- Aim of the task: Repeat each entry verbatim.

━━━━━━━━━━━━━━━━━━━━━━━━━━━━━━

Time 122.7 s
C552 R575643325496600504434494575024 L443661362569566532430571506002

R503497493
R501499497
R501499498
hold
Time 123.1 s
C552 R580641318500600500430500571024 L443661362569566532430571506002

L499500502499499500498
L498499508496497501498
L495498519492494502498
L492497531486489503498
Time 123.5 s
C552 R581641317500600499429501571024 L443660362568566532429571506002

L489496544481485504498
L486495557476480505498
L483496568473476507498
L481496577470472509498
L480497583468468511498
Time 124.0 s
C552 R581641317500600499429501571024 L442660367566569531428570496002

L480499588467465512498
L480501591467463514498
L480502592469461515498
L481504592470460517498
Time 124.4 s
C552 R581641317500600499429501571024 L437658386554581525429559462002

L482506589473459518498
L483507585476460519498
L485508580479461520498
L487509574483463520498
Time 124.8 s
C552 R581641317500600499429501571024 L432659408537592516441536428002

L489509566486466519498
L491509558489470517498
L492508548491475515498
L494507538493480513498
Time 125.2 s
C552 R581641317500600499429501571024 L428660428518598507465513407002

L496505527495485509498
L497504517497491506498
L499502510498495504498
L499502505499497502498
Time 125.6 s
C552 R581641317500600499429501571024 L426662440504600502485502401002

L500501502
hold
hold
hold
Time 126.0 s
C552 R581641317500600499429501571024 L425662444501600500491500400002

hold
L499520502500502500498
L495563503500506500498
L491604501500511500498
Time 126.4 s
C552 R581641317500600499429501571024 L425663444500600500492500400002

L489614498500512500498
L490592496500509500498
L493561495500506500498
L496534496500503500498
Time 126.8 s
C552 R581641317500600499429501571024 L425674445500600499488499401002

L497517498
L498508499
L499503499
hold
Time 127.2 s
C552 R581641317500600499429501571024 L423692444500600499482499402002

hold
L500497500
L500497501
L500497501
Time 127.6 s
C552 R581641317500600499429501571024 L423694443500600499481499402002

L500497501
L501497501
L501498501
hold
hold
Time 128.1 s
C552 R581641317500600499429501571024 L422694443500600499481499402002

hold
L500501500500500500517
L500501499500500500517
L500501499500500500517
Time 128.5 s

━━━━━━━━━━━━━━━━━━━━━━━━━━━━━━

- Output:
Time 122.7 s
C552 R575643325496600504434494575024 L443661362569566532430571506002

R503497493
R501499497
R501499498
hold
Time 123.1 s
C552 R580641318500600500430500571024 L443661362569566532430571506002

L499500502499499500498
L498499508496497501498
L495498519492494502498
L492497531486489503498
Time 123.5 s
C552 R581641317500600499429501571024 L443660362568566532429571506002

L489496544481485504498
L486495557476480505498
L483496568473476507498
L481496577470472509498
L480497583468468511498
Time 124.0 s
C552 R581641317500600499429501571024 L442660367566569531428570496002

L480499588467465512498
L480501591467463514498
L480502592469461515498
L481504592470460517498
Time 124.4 s
C552 R581641317500600499429501571024 L437658386554581525429559462002

L482506589473459518498
L483507585476460519498
L485508580479461520498
L487509574483463520498
Time 124.8 s
C552 R581641317500600499429501571024 L432659408537592516441536428002

L489509566486466519498
L491509558489470517498
L492508548491475515498
L494507538493480513498
Time 125.2 s
C552 R581641317500600499429501571024 L428660428518598507465513407002

L496505527495485509498
L497504517497491506498
L499502510498495504498
L499502505499497502498
Time 125.6 s
C552 R581641317500600499429501571024 L426662440504600502485502401002

L500501502
hold
hold
hold
Time 126.0 s
C552 R581641317500600499429501571024 L425662444501600500491500400002

hold
L499520502500502500498
L495563503500506500498
L491604501500511500498
Time 126.4 s
C552 R581641317500600499429501571024 L425663444500600500492500400002

L489614498500512500498
L490592496500509500498
L493561495500506500498
L496534496500503500498
Time 126.8 s
C552 R581641317500600499429501571024 L425674445500600499488499401002

L497517498
L498508499
L499503499
hold
Time 127.2 s
C552 R581641317500600499429501571024 L423692444500600499482499402002

hold
L500497500
L500497501
L500497501
Time 127.6 s
C552 R581641317500600499429501571024 L423694443500600499481499402002

L500497501
L501497501
L501498501
hold
hold
Time 128.1 s
C552 R581641317500600499429501571024 L422694443500600499481499402002

hold
L500501500500500500517
L500501499500500500517
L500501499500500500517
Time 128.5 s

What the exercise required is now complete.